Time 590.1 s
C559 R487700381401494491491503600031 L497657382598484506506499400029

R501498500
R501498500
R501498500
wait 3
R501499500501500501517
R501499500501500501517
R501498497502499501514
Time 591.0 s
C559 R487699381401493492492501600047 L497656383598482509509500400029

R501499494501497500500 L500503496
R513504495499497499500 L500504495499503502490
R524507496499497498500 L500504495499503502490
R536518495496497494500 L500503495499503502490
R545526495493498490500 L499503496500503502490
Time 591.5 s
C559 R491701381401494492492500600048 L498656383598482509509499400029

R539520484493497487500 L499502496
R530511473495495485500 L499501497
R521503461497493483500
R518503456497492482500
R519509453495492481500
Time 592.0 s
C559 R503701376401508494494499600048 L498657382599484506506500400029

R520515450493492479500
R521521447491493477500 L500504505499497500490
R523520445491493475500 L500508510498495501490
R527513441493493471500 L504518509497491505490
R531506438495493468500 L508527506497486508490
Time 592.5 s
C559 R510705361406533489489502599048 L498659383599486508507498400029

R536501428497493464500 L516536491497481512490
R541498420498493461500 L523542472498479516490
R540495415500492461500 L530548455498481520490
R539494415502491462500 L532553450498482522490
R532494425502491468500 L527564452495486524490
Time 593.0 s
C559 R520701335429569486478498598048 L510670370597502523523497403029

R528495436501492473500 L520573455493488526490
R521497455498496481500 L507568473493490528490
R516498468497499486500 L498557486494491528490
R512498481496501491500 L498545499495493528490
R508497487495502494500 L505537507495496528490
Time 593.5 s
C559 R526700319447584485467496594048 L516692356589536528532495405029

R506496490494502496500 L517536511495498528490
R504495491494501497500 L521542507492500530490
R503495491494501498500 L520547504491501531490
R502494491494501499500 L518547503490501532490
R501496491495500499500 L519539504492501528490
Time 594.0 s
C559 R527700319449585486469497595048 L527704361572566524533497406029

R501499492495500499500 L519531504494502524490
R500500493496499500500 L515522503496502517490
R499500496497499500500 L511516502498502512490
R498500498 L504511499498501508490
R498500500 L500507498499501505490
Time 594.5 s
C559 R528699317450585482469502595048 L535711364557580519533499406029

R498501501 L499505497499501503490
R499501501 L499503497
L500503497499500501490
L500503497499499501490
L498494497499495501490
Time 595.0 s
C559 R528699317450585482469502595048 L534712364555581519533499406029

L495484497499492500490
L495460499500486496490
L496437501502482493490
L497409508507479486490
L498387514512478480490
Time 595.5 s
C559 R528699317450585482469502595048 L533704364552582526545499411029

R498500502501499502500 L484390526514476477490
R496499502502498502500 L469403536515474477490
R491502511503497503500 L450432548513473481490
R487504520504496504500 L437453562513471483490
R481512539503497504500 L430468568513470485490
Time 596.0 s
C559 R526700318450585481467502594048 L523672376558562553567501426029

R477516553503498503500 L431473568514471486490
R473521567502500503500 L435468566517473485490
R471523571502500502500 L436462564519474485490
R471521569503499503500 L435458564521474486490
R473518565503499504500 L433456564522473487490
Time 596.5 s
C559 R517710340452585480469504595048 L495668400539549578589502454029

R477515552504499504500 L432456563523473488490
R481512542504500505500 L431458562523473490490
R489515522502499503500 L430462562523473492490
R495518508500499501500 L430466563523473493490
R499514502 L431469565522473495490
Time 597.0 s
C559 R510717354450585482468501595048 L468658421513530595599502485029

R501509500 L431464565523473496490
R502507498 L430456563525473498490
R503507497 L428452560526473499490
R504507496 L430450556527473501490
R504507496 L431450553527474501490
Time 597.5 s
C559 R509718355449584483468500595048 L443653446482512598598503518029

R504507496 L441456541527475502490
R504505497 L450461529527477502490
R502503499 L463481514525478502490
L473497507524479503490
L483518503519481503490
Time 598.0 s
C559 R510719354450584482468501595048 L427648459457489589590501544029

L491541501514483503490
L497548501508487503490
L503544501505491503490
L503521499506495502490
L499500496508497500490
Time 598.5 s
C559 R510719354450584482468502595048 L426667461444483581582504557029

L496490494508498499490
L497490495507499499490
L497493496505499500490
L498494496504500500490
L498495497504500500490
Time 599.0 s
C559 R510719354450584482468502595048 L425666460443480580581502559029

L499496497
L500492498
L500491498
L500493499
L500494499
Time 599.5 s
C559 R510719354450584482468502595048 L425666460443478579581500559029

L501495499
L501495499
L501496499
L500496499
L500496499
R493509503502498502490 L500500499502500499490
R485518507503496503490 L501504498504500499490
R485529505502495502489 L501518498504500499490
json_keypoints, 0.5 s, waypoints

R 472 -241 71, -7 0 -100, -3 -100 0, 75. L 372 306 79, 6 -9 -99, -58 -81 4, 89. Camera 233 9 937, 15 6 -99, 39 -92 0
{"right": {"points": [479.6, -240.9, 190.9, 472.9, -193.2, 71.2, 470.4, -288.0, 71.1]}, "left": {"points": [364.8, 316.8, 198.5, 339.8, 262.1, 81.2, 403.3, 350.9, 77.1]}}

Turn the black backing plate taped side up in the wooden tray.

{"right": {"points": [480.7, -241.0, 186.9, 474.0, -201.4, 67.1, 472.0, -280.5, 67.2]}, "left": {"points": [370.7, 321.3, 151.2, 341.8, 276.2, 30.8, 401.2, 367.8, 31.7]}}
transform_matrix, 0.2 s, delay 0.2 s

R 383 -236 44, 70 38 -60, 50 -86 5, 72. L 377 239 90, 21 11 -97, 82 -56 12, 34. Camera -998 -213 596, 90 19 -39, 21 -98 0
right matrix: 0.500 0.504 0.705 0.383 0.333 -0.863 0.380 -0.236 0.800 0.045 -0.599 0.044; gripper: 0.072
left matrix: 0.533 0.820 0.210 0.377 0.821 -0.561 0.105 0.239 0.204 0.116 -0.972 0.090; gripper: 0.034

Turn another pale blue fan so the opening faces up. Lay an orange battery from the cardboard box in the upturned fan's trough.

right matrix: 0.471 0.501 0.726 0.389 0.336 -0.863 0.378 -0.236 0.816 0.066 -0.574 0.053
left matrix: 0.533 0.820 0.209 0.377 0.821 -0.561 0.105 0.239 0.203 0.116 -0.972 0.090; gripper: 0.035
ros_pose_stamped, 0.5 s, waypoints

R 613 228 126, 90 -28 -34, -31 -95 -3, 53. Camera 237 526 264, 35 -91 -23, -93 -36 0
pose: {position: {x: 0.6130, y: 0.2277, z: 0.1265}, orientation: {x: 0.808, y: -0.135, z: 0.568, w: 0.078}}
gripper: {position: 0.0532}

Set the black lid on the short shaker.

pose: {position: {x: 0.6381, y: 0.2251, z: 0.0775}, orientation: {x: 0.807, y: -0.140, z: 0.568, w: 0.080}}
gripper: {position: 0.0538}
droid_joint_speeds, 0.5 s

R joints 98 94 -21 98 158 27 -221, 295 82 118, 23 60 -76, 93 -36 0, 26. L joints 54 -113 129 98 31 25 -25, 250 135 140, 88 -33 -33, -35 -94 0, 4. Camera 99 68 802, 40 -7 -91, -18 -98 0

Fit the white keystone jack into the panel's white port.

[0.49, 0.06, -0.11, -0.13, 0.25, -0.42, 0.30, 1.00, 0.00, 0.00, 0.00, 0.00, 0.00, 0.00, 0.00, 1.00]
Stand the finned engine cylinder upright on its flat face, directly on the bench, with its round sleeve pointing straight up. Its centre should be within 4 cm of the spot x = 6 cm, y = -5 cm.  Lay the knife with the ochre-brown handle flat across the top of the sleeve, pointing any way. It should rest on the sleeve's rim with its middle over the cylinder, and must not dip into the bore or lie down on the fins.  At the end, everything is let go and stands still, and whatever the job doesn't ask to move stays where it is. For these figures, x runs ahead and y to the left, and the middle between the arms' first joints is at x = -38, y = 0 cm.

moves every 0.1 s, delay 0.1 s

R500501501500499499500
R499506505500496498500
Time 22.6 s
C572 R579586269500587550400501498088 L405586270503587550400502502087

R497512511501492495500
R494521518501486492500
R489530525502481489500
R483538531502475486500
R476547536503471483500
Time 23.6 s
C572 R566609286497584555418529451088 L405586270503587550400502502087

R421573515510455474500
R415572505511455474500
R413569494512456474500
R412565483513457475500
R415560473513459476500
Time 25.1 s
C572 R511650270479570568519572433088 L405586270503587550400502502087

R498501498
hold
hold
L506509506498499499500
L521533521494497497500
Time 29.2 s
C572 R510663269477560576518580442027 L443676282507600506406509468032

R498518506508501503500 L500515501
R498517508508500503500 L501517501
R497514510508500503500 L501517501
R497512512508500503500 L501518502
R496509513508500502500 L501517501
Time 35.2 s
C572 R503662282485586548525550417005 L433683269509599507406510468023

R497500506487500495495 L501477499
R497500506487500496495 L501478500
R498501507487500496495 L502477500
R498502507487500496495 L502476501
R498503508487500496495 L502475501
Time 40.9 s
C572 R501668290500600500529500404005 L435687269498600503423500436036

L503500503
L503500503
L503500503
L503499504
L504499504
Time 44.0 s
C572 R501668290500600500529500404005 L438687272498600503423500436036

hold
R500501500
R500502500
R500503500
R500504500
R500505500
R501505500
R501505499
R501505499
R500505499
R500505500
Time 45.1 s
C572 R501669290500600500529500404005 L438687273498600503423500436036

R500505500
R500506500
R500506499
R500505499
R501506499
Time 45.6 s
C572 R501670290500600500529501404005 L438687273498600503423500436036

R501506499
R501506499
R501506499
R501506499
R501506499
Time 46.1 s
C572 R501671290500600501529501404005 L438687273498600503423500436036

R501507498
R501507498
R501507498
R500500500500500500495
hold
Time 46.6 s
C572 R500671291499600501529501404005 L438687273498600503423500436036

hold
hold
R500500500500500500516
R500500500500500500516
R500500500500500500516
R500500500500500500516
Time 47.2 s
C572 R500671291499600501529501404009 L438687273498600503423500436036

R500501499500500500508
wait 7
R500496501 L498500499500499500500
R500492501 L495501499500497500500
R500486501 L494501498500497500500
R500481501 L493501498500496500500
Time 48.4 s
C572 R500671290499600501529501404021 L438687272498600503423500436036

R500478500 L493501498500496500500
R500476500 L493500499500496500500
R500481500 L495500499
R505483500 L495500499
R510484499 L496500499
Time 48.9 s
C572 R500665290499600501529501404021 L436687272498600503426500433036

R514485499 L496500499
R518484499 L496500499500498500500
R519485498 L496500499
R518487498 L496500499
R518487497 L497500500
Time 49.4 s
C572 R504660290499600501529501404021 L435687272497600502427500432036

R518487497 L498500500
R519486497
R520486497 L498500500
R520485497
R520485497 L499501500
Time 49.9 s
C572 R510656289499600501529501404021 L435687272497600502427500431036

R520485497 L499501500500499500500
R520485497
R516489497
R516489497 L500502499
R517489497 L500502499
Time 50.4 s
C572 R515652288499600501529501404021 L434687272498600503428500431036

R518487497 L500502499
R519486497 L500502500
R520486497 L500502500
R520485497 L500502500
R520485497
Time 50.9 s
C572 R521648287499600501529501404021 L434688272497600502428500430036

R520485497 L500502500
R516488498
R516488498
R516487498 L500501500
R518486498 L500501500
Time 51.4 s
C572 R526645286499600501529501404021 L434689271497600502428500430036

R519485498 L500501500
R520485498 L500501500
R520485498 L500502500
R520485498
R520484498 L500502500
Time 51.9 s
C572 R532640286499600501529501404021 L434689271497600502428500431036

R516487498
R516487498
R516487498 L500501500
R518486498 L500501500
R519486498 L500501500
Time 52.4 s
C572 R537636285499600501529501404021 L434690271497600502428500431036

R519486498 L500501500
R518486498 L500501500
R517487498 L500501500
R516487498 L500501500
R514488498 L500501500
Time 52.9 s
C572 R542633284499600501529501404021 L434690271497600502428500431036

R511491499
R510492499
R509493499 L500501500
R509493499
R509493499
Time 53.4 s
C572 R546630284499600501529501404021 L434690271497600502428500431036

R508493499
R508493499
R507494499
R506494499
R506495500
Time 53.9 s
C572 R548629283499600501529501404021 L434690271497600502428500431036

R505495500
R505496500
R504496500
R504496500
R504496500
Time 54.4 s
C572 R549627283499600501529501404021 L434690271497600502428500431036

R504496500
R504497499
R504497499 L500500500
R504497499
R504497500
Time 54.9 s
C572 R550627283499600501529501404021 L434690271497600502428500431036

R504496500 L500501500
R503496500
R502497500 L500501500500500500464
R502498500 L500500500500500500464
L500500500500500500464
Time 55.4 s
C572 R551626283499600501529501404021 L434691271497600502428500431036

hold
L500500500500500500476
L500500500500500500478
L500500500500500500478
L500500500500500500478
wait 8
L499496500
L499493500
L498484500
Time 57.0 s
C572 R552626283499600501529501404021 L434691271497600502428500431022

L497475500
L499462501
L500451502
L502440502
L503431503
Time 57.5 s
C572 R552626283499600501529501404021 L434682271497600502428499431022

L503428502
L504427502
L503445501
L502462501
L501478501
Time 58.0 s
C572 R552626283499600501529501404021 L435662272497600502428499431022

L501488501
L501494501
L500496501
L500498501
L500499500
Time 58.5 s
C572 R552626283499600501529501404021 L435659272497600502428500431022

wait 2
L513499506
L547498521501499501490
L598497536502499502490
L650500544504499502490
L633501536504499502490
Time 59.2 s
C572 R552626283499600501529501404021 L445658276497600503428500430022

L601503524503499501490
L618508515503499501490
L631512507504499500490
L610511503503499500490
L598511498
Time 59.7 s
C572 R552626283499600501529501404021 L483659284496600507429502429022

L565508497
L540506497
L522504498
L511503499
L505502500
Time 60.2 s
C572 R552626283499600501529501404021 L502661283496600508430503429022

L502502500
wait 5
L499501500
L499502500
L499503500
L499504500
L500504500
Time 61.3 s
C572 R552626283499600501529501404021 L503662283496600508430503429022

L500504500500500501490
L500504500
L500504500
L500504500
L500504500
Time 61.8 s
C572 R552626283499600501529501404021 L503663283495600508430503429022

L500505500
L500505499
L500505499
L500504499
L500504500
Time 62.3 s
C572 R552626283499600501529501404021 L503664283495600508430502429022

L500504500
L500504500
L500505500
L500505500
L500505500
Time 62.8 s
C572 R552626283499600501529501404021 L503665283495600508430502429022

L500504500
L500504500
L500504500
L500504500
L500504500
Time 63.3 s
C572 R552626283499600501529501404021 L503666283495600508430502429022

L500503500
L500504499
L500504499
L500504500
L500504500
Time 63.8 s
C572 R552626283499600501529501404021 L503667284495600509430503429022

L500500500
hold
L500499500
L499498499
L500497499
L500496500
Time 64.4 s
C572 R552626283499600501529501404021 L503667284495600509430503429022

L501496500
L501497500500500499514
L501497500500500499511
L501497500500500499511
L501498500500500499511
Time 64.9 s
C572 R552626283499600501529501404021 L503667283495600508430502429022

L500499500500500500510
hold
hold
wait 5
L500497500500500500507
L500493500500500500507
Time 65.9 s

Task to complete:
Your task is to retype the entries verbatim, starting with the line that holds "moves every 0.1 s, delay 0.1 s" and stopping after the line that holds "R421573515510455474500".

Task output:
moves every 0.1 s, delay 0.1 s

R500501501500499499500
R499506505500496498500
Time 22.6 s
C572 R579586269500587550400501498088 L405586270503587550400502502087

R497512511501492495500
R494521518501486492500
R489530525502481489500
R483538531502475486500
R476547536503471483500
Time 23.6 s
C572 R566609286497584555418529451088 L405586270503587550400502502087

R421573515510455474500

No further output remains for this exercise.